Tout le monde le dit et chacun le sait : la police fait bien son travail, interpelle, arrête, mais après ?
Ils sont 1'300 gendarmes pour 30 braquages au quotidien, des filières désormais identifiées qui, pour le même délit prendraient 5 ans dans leur pays d'origine, tandis qu'ils se retrouvent chez nous au bout de 5 heures à la rue, faute de place dans les prisons. Bon.
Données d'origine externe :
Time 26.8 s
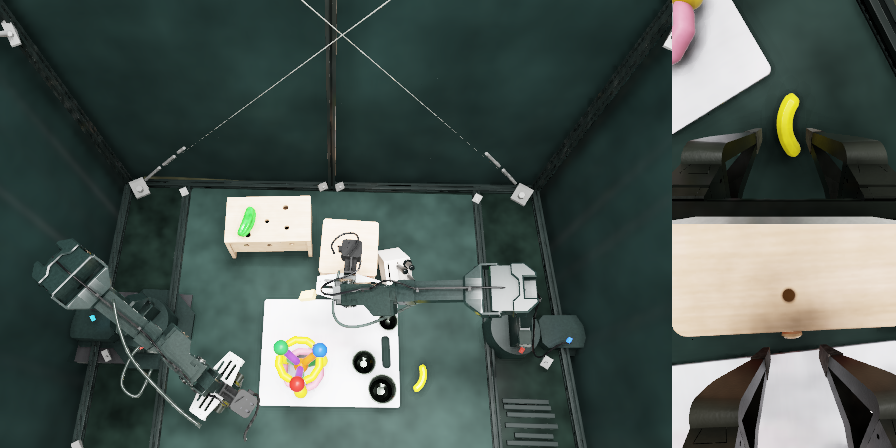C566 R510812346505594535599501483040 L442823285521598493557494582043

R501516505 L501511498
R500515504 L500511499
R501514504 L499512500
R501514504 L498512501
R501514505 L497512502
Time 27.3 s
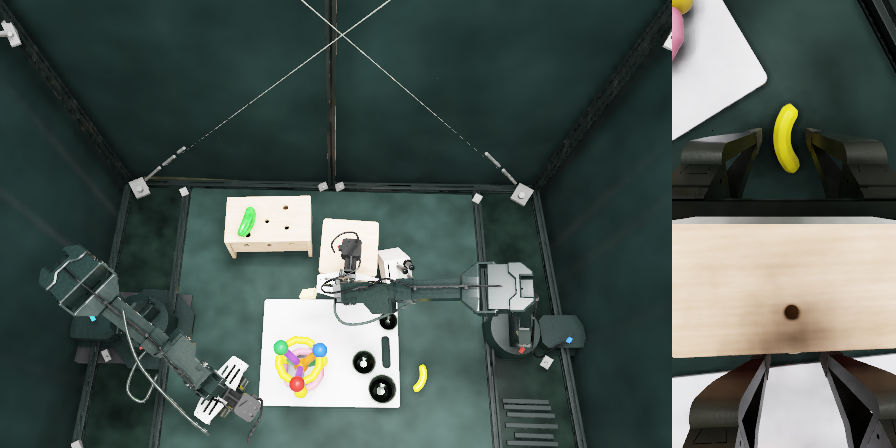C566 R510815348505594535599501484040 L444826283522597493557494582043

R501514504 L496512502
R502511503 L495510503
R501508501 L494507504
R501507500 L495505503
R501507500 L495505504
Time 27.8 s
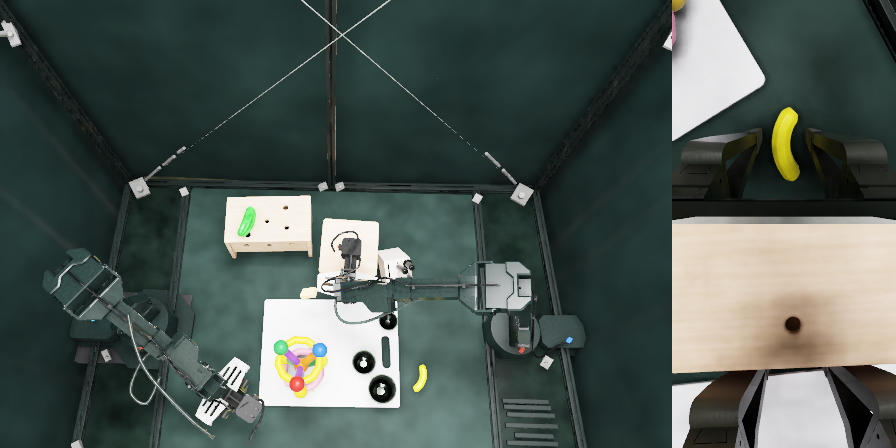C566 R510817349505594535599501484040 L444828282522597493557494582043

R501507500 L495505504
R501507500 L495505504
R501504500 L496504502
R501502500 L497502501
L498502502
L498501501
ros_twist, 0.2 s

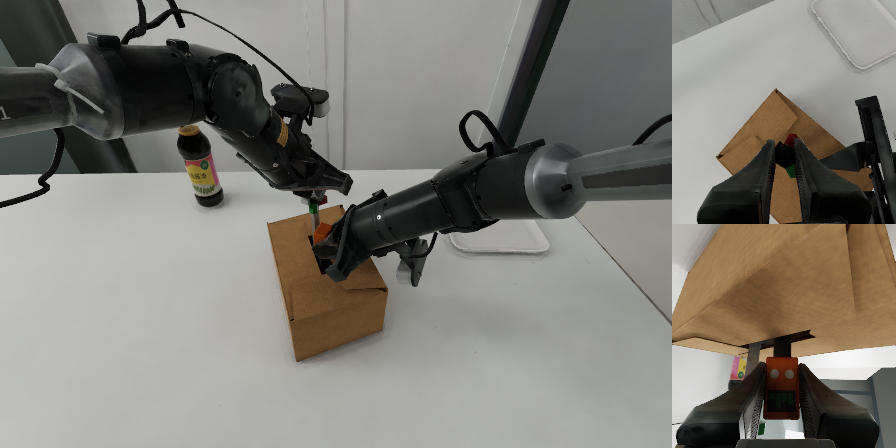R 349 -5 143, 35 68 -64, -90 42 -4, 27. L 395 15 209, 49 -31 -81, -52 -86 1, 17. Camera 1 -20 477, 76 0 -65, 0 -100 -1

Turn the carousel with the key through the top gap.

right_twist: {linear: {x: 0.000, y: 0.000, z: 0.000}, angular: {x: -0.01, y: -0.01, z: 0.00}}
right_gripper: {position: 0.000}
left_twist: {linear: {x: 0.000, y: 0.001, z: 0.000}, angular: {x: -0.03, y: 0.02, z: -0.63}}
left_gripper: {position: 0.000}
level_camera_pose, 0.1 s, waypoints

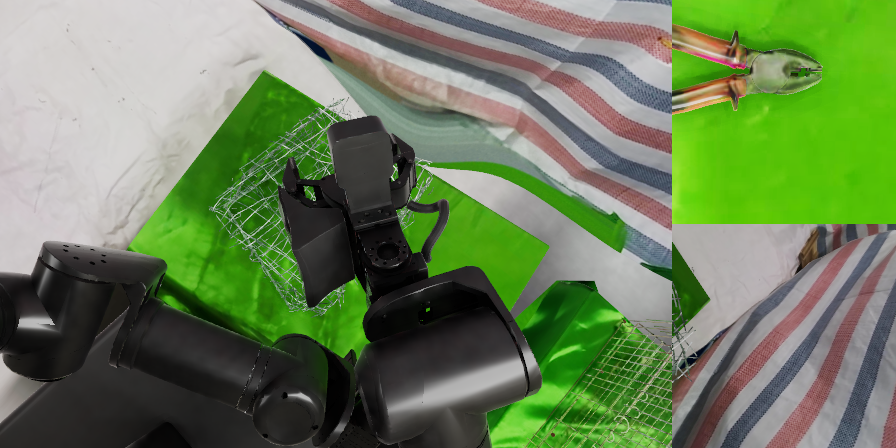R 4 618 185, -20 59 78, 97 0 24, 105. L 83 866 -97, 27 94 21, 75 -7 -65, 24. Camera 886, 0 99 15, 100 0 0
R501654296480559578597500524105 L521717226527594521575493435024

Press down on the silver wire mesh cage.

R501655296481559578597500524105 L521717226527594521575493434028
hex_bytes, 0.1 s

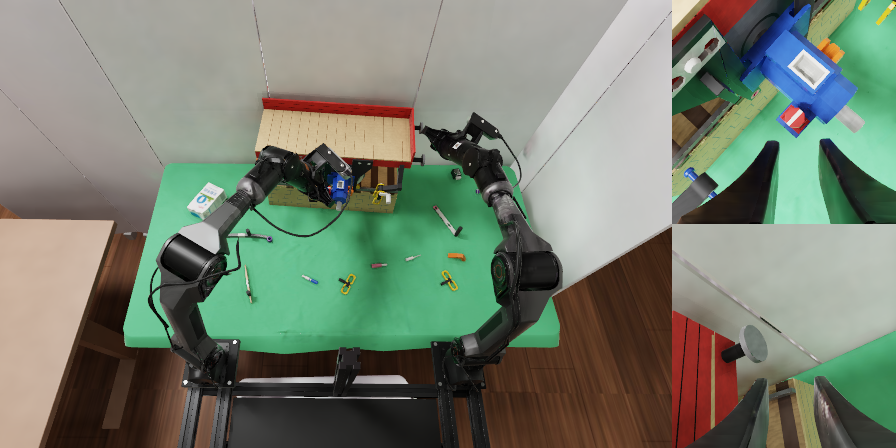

Faut-il nous résigner ?
 
Non ! Lorsque l’on apprend que l’âge moyen de certaines bandes est de 11 à 17 ans, que les peines- amendes n’affecteront jamais ni les auteurs ni leurs parents, lesquels  n’ont pas d’argent, on se prend à se poser la question : Et les peines socio-éducatives ? J’entends par là, qu’un jeune, en particulier un mineur, voire un très jeune, qui entre dans le jeu du sport du nouveau sport de rue qu'est devenu le braquage, histoire de tester ses limites et celles du monde des adultes, pourrait  se retrouver quelques heures après son arrestation à peler des pommes de terre aux  cuisines scolaires, ramasser les cannettes de bière dans un parc public ou faire la lessive aux HUG...quand on pense ce que ces bandes nous coûtent, un minimum de travail de réparation envers la société, bien encadré,  bien ciblé, serait à méditer, non ?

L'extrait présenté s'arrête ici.